- Külüs Location within Azerbaijan
- Coordinates: 39°21′43″N 45°39′38″E﻿ / ﻿39.36194°N 45.66056°E
- Country: Azerbaijan
- Autonomous republic: Nakhchivan
- District: Shahbuz

Population (2005)^{[citation needed]}
- • Total: 1,179
- Time zone: UTC+4 (AZT)

= Külüs =

Village and municipality in Nakhchivan, Azerbaijan

Külüs (also, Kulus and Kyulyus) is a village and municipality in the Shahbuz District of Nakhchivan, Azerbaijan. It is located in the near of the Shahbuz-Kecili highway, 13 km in the south-east from the district center, on the slope of the Zangezur ridge. Its population is busy with gardening and animal husbandry. There is a secondary school, a club, a library and a medical center in the village. It has a population of 1,179.

==Etymology==
The meaning of the name of the Kulus is related with the Kol one of the arms of the Sakas and Uz one of the arms of the Kipchaks-Pechenegs-Oghuz which had great migration to the Caucasus in the I Millennium BC. In the 1st-5th centuries the Albanians, in the Middle Ages the Seleykə one of the arms of the Turkic-Kengerli tribe were settled down in this ancient Turkish land and were mixed with the local Turks. Some researchers assumed that the name was created with the word of kuhul (cave).

==History==
The territory of the Kulus are rich with the ancient and historical places, the monuments, the tombs, and the dozens nekropolis. The village's history begins from the middle Bronze Age. In the places as the Haqqıxlıq, Old Kulus, Dev damy, Əyrək, Shansu olan, Əsgab, Garadagh, Sarıdağ, Kulus Fortress (fully destroyed), has been proved that were living in the past. During the archaeological excavations in Haqqıxlıq were found the bronze daggers, arrowheads, cookware and jewelry of the III-II millennium BC. According to the some sources, the name of the village was registered in the note book which was designed for the collection of the tax in 1590 and the name of Kulus was not altered throughout history. The name of the Garadagh mountain located on the left side of the river flowing through the Kulus village was mentioned at "The Book of Dede Korkut". It is only village in the Shahbuz region that in its territory has five sanctuaries. It is interesting that these sanctuaries are visiting with pre-Islamic traditions. Even now in the Əsghab shrine, the Kaha shrine, the Gara shrine, the Sary shrine and the Xəshdash shrine, villagers are lit candles at the Novruz holiday. There are the trenches of 1918–1920. In that time they were used for the protection from the Armenian aggressors. The population of the village fought against the Armenian armed bands at the group of Gachag Gushdan.

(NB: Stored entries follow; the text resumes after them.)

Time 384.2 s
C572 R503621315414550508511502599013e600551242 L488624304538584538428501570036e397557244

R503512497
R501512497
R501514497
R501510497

==Historical and archaeological monuments==
===Kulus===
Kulus - the ancient settlement in the south-east of the same named village of the Shahbuz rayon, on the left bank of the Kuluschay River, in the south-east of the high mountain. Its area is 14800 m2. The place of residence was recorded in 1990. In the north-east and south-east side of the settlement surrounded by deep valleys from the all side, kept the remains of the destroyed building. Did not find any signs of the cultural layer. On the monument were found the grain stones, the fragments of the clay pot in the pink and gray colored. The ancient necropolis is registered in the north-western part of the place of residence. At the result of the opened ravine by the tractor, a group of graves has been destroyed. In the destroyed area, were found a pile of ashes, the remains of a human skeleton and the fragments of clay pot in the gray colored. The analysis of collected archaeological materials from the place of residence shows that the monument belongs to the 11-6 centuries BC.

===Kulus Necropolis===
Kulus Necropolis - the archaeological monument of the late Bronze and early Iron Age in the north-west of the old settlement, near the Kulus village of the Shahbuz rayon, on the left bank of the Kuluschay River. During the land works the necropolis was destroyed, was found the cultural layer, were found the large and small mountain stones, a pile of gray ash, the parts of the clay pot and the remains of the skeleton. From the discovered stone box graves, were found the bronze dagger, tip of the spear, the bronze bracelets, earrings, rings, agate and paste beads made with artistic design (the jewelry shows the high development of the art of the Bronze Age in the Nakhchivan), the jug, cups, bowls, glasses and mug shaped potteries decorated with ornament. The monument belongs to the end of the 2nd millennium - the beginning of the 1st millennium BC.

=== St. Grigor Church ===
St. Grigor Church was an Armenian church located in the southwestern part of the village. It was founded in the 13th or 14th century and was destroyed at some point between 1997 and 2009.

=== St. Khach Monastery of Agarak ===
St. Khach Monastery was a ruinous Armenian monastery situated on a terrace on the slope of a hill, some 2 km north of the village. The monastery was founded in the 10th or 11th century. In the late Soviet period it was already in ruins and the ruins were completely erased at some point between 1997 and 2009.